As of the census of 2010, there were 4,290 people, 1,610 households, and 1,117 families residing in the town. The population density was 72.2 PD/sqmi. The racial makeup of the town was 92.8% White, 3.2% Black or African American, 0.2% Native American, 0.3% Asian, 0.0% Pacific Islander, 0.5% from other races, and 3.1% from two or more races. Hispanic or Latino of any race were 3.2% of the population.

There were 1,610 households, out of which 29.9% had children under the age of 18 living with them, 51.7% were married couples living together, 11.2% had a female householder with no husband present, and 30.6% were non-families. 24.3% of all households were made up of individuals, and 11.4% had someone living alone who was 65 years of age or older. The average household size was 2.66 and the average family size was 3.13.

In the town, the population was spread out, with 29.3% under the age of 20, 5.5% from 20 to 24, 22.5% from 25 to 44, 29.0% from 45 to 64, and 13.7% who were 65 years of age or older. The median age was 39.0 years. For every 100 females, there were 99.8 males. For every 100 females age 18 and over, there were 97.2 males.

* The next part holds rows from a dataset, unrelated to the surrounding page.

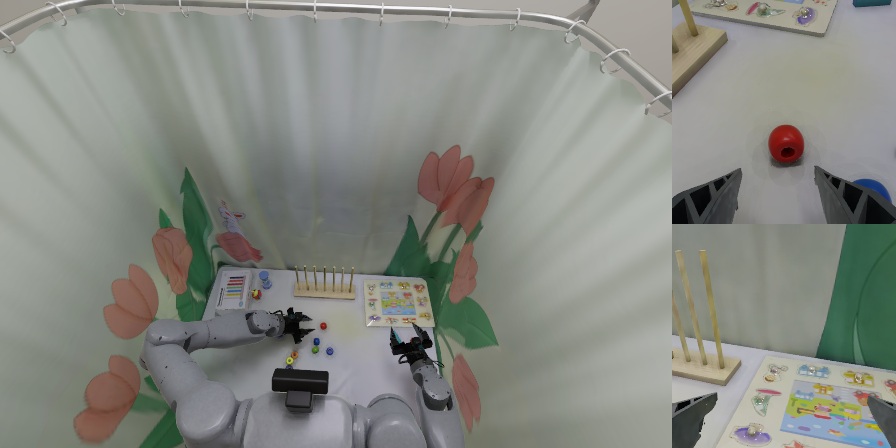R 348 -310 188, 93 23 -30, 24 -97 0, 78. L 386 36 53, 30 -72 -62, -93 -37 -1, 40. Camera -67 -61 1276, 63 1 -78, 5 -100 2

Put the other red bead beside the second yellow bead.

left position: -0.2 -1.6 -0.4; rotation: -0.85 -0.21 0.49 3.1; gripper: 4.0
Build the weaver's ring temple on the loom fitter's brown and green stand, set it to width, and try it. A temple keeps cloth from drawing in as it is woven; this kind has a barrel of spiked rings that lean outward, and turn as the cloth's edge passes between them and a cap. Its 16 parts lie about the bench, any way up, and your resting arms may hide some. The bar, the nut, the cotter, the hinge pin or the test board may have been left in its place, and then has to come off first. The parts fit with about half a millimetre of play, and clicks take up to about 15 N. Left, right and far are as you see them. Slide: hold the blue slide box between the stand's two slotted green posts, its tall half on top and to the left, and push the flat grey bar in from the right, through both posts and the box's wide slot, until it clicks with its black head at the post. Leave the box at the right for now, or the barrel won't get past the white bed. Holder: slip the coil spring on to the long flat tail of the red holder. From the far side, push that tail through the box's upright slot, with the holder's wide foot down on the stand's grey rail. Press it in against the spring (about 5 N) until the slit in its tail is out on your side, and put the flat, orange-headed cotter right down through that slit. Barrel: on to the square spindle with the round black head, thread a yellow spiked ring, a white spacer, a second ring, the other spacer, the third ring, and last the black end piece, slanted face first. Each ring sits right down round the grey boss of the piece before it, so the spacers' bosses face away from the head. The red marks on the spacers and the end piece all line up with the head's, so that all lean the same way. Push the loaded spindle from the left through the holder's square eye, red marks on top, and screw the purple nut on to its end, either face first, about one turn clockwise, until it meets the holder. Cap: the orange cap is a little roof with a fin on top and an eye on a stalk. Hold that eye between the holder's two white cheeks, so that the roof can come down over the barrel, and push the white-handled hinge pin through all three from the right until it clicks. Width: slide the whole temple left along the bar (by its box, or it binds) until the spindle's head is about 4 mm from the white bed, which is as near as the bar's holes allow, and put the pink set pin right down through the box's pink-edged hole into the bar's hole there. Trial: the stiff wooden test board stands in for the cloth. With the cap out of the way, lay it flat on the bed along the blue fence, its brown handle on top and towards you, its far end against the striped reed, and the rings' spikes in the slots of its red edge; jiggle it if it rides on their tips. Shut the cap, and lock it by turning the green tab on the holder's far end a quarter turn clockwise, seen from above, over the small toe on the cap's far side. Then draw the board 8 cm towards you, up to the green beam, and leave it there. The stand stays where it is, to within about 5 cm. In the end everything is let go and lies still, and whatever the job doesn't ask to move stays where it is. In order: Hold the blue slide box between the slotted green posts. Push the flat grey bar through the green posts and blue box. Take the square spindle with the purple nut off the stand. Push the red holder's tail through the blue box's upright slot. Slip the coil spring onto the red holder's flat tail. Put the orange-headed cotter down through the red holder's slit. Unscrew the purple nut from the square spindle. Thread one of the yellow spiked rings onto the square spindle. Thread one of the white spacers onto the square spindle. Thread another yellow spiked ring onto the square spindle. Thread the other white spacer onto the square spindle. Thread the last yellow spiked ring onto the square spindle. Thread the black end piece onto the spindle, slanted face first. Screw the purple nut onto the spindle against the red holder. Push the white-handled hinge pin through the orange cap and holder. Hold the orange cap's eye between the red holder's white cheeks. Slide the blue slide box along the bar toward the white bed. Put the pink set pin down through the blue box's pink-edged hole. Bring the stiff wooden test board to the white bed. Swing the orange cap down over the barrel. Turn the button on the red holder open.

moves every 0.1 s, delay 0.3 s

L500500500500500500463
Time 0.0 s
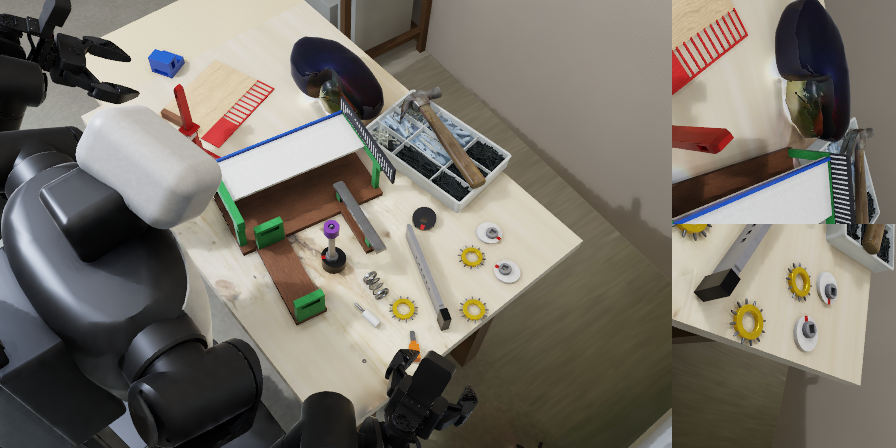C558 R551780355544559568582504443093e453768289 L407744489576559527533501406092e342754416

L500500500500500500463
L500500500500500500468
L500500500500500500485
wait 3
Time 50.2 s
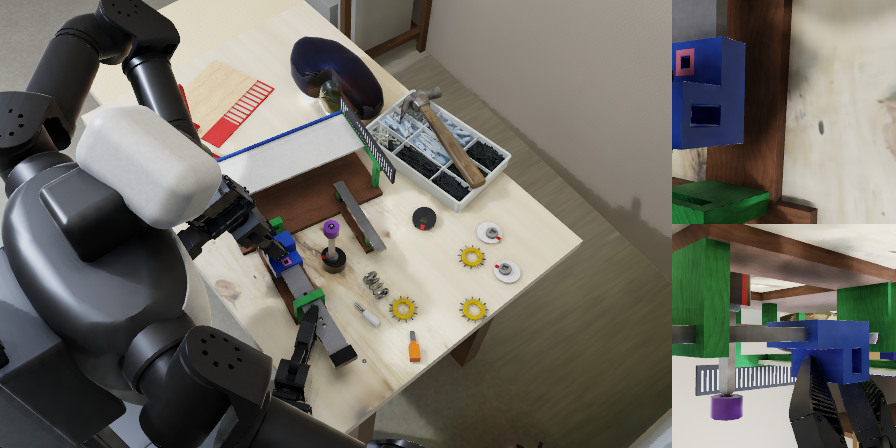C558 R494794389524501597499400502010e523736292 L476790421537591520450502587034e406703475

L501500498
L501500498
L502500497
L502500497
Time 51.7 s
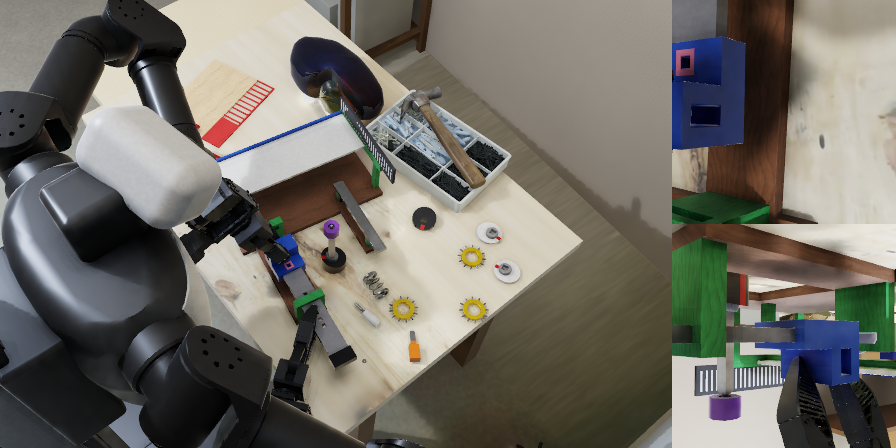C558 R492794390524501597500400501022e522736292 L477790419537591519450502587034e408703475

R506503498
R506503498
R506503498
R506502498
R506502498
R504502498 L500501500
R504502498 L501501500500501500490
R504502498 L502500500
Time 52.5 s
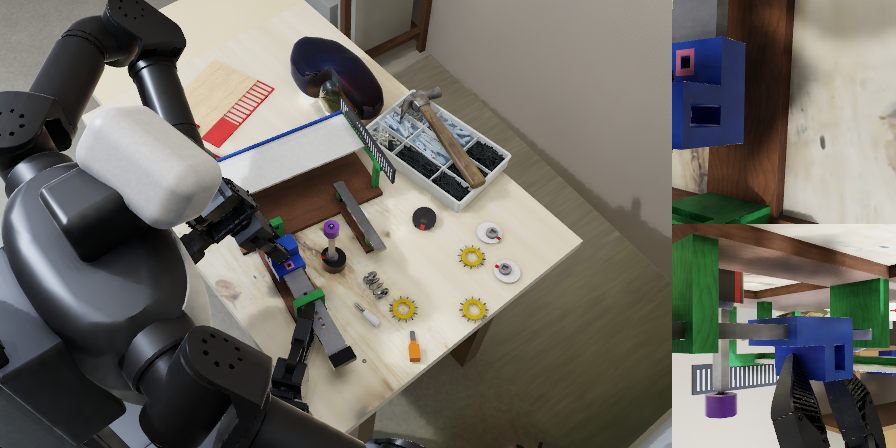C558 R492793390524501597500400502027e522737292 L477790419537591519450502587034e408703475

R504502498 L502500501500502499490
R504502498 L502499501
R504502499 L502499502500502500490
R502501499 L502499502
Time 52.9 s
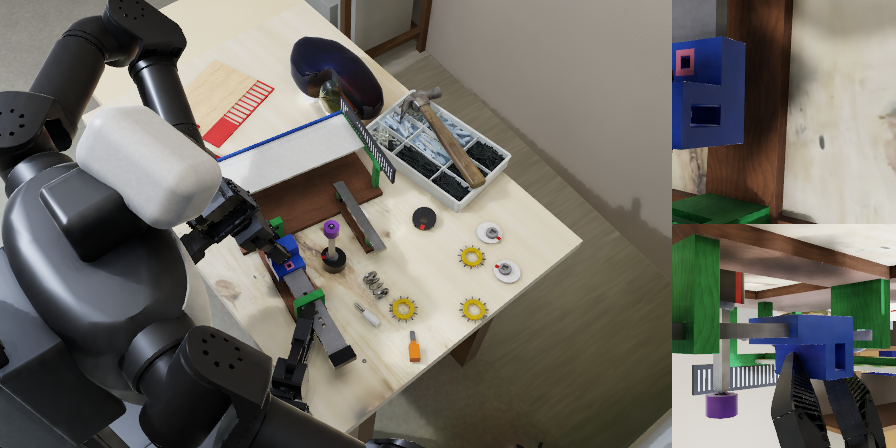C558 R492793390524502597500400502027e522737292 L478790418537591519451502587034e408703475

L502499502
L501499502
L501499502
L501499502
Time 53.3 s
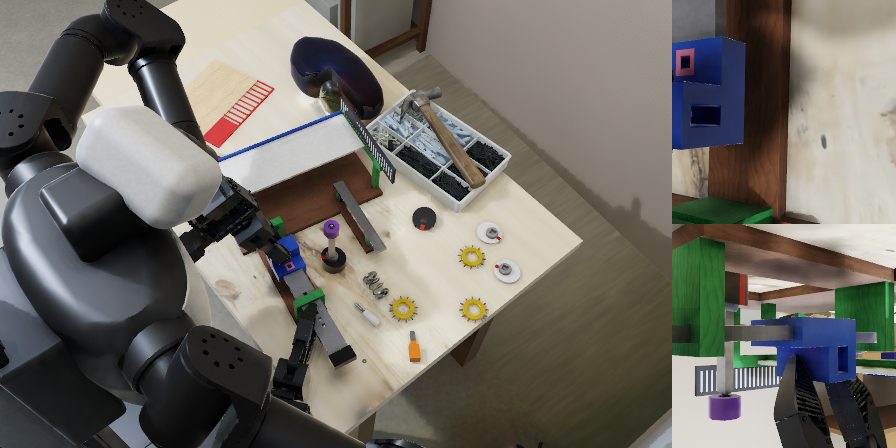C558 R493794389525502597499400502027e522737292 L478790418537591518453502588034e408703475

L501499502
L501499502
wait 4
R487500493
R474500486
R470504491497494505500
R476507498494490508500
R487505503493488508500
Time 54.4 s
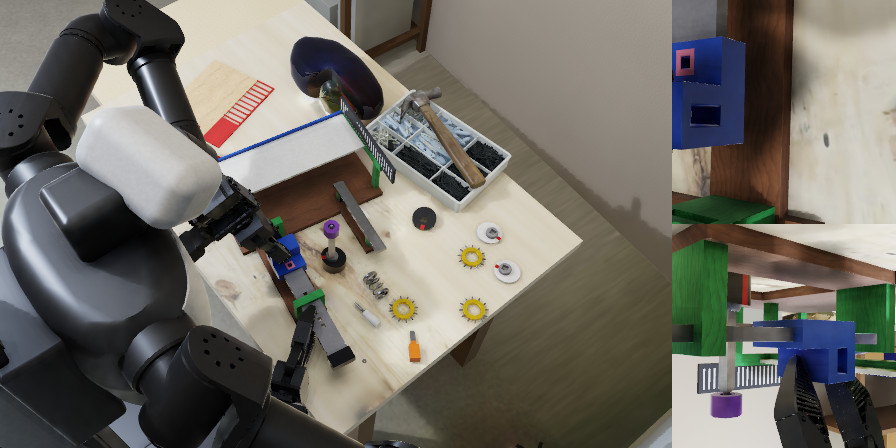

The median income for a household in the town was $49,028, and the median income for a family was $54,528. Males had a median income of $38,682 versus $33,984 for females. The per capita income for the town was $21,692. About 6.4% of families and 9.1% of the population were below the poverty line, including 13.5% of those under age 18 and 7.0% of those age 65 or over.

Historical population
| Census | Pop. | Note | %± |
| 1820 | 2,979 |  | — |
| 1830 | 3,631 |  | 21.9% |
| 1840 | 4,234 |  | 16.6% |
| 1850 | 4,609 |  | 8.9% |
| 1860 | 5,340 |  | 15.9% |
| 1870 | 5,706 |  | 6.9% |
| 1880 | 5,461 |  | −4.3% |
| 1890 | 4,922 |  | −9.9% |
| 1900 | 4,606 |  | −6.4% |
| 1910 | 4,630 |  | 0.5% |
| 1920 | 4,172 |  | −9.9% |
| 1930 | 3,901 |  | −6.5% |
| 1940 | 3,858 |  | −1.1% |
| 1950 | 4,036 |  | 4.6% |
| 1960 | 4,419 |  | 9.5% |
| 1970 | 4,619 |  | 4.5% |
| 1980 | 4,480 |  | −3.0% |
| 1990 | 4,413 |  | −1.5% |
| 2000 | 4,439 |  | 0.6% |
| 2010 | 4,290 |  | −3.4% |
| 2016 (est.) | 4,126 |  | −3.8% |
U.S. Decennial Census

===Housing===
There were 1,811 housing units at an average density of 30.5 /sqmi; a total of 11.1% of housing units were vacant.

There were 1,610 occupied housing units in the town, of which 1,255 were owner-occupied units (78.0%), while 355 were renter-occupied (22.0%). The homeowner vacancy rate was 1.6% of total units. The rental unit vacancy rate was 10.8%.

== Communities and locations in the Town of Galen ==
- Angells Corners — A hamlet in the south part of the town on NY-414.
- Clyde — The Village of Clyde at the Erie Canal and NY-31.
- Fergusons Corners — A location in the northwest part of the town on County Road 247.
- Hunts Corners — A location in the northeast corner of the town on County Road 269.
- Lock Berlin — A hamlet in the west part of the town on County Road 245 by the route of the Old Erie Canal.
- Lockpit — A location in the southeast part of the town by the old route of the Erie Canal. It was originally known as "Meadville."
- Marengo — A hamlet in the southwest part of the town, west of Angells Corners.
- Noble Corner — A hamlet on the east town line.
- Pangborn Corners — A location east of Hung Corner at the east town line.
- Shephards Corner — A hamlet northeast of Clyde on County Road 269.
- White Schoolhouse Corners — A location near Shephards Corner at the intersection of NY-414 and County Road 249.